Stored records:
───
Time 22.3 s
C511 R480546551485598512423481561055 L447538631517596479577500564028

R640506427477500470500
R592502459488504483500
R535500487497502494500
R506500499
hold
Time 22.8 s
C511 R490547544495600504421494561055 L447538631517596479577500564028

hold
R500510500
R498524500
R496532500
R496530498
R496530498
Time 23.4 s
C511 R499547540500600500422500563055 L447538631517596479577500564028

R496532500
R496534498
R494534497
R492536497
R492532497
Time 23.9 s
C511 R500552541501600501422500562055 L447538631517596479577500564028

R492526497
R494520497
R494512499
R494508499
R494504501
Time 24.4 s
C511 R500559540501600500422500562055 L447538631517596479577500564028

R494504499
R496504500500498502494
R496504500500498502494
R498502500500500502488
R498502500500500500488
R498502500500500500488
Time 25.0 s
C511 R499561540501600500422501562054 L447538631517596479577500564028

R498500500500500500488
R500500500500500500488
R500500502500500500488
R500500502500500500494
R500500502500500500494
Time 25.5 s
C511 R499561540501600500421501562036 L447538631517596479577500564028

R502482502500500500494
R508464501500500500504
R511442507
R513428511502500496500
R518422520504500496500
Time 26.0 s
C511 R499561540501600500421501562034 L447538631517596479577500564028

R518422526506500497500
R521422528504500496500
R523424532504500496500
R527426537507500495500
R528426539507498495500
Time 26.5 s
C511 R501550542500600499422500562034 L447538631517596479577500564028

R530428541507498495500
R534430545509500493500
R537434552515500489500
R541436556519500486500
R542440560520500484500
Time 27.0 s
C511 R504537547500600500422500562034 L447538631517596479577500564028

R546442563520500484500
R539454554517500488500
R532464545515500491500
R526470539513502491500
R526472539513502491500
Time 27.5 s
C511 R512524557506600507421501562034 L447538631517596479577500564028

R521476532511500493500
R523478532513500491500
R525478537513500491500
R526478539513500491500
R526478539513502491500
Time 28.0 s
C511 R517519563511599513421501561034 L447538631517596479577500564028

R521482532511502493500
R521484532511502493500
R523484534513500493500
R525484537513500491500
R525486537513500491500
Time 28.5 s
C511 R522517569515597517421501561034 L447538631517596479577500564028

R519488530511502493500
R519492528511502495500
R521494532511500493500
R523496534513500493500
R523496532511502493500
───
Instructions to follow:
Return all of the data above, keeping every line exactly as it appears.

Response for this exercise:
Time 22.3 s
C511 R480546551485598512423481561055 L447538631517596479577500564028

R640506427477500470500
R592502459488504483500
R535500487497502494500
R506500499
hold
Time 22.8 s
C511 R490547544495600504421494561055 L447538631517596479577500564028

hold
R500510500
R498524500
R496532500
R496530498
R496530498
Time 23.4 s
C511 R499547540500600500422500563055 L447538631517596479577500564028

R496532500
R496534498
R494534497
R492536497
R492532497
Time 23.9 s
C511 R500552541501600501422500562055 L447538631517596479577500564028

R492526497
R494520497
R494512499
R494508499
R494504501
Time 24.4 s
C511 R500559540501600500422500562055 L447538631517596479577500564028

R494504499
R496504500500498502494
R496504500500498502494
R498502500500500502488
R498502500500500500488
R498502500500500500488
Time 25.0 s
C511 R499561540501600500422501562054 L447538631517596479577500564028

R498500500500500500488
R500500500500500500488
R500500502500500500488
R500500502500500500494
R500500502500500500494
Time 25.5 s
C511 R499561540501600500421501562036 L447538631517596479577500564028

R502482502500500500494
R508464501500500500504
R511442507
R513428511502500496500
R518422520504500496500
Time 26.0 s
C511 R499561540501600500421501562034 L447538631517596479577500564028

R518422526506500497500
R521422528504500496500
R523424532504500496500
R527426537507500495500
R528426539507498495500
Time 26.5 s
C511 R501550542500600499422500562034 L447538631517596479577500564028

R530428541507498495500
R534430545509500493500
R537434552515500489500
R541436556519500486500
R542440560520500484500
Time 27.0 s
C511 R504537547500600500422500562034 L447538631517596479577500564028

R546442563520500484500
R539454554517500488500
R532464545515500491500
R526470539513502491500
R526472539513502491500
Time 27.5 s
C511 R512524557506600507421501562034 L447538631517596479577500564028

R521476532511500493500
R523478532513500491500
R525478537513500491500
R526478539513500491500
R526478539513502491500
Time 28.0 s
C511 R517519563511599513421501561034 L447538631517596479577500564028

R521482532511502493500
R521484532511502493500
R523484534513500493500
R525484537513500491500
R525486537513500491500
Time 28.5 s
C511 R522517569515597517421501561034 L447538631517596479577500564028

R519488530511502493500
R519492528511502495500
R521494532511500493500
R523496534513500493500
R523496532511502493500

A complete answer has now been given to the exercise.